In recent years, with the widespread use of laparoscopy to treat an ever-increasing number of urologic malignancies, questions have been raised about the oncologic safety of this surgical approach [1]. Currently, a large number of specialized centres around the world perform laparoscopy for urologic cancer [2, 3]. Nevertheless, local recurrence and port-site metastasis remain a concern [4].

Port-site metastases, though rare, have been extensively documented for other gynaecological and GI malignancies. When they occur, they often do so in the presence of advanced disease, but it is not uncommon for them to occur in isolation [5, 6]. Concern has been expressed that laparoscopic surgery might adversely affect the long-term outcomes by increasing the risk of port-site and peritoneal seeding.

The first known report of a port-site metastasis was by Dobronte and associates [7] in 1978. The authors reported implantation of malignant ovarian cystic adenoma in penetration sites of the pneumo-needle and trocar. Some specific procedures and tumors have been associated with a higher incidence of portsite metastasis or tumor seeding; however, the precise incidence of port-site metastasis and its aetiology and pathogenesis have not been well defined in urologic laparoscopy [8].

Port-site metastases is a multifactorial phenomenon with an as-yet undetermined incidence.

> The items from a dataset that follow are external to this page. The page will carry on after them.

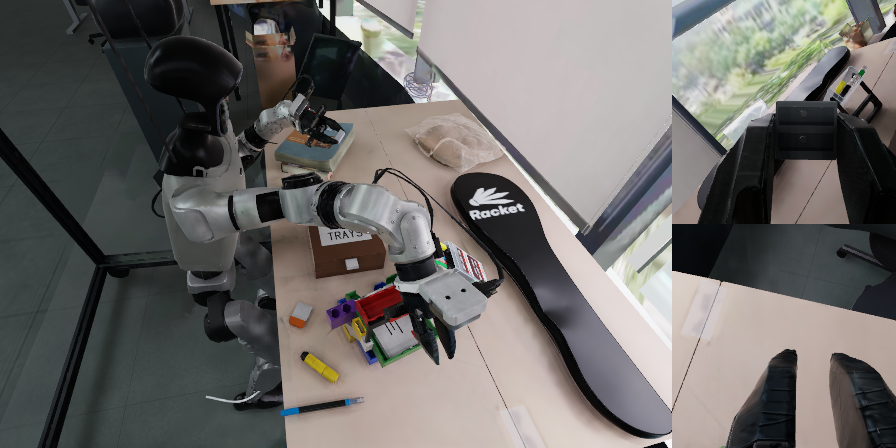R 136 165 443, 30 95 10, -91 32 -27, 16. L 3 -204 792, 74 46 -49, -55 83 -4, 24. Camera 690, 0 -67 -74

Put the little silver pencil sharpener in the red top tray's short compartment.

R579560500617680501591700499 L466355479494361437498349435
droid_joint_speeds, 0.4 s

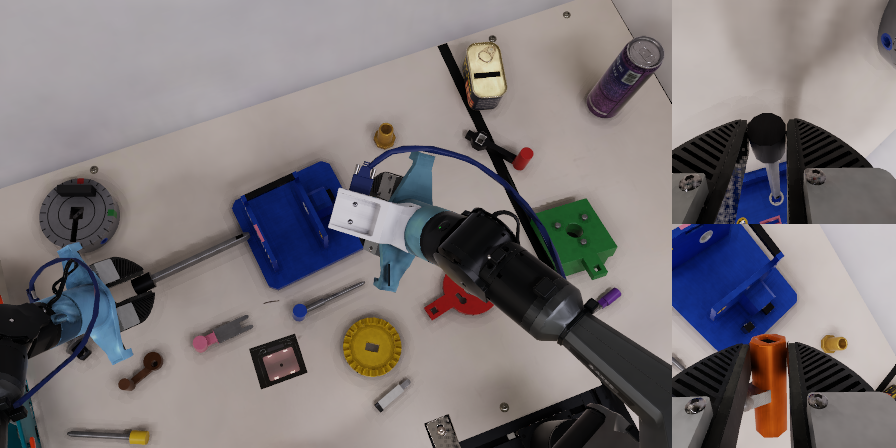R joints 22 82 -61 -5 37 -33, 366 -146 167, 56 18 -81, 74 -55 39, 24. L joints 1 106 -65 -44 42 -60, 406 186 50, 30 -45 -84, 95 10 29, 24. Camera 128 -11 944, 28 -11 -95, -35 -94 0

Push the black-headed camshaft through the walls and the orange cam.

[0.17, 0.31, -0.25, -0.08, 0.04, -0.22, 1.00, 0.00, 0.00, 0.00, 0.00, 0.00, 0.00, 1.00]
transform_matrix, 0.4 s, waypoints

Etiological factors include natural malignant disease behavior [9], host immune status [9], local wound factors [9], laparoscopy-related factors such as aerosolization of tumor cells (the use of gas, type of gas, insufflation and desufflation, and pneumoperitoneum) [9], and sufficient technical experience of the surgeons and operating team [9] (adequate laparoscopic equipment, skill, minimal handling of the tumor, surgical manipulation and wound contamination during instruments change, organ morcellation, and specimen removal) [9].

2. Materials and Methods

An electronic search of MEDLINE of the published literature up to 2010 was carried out using the combined MESH key words “port-site metastasis” and “Urology.”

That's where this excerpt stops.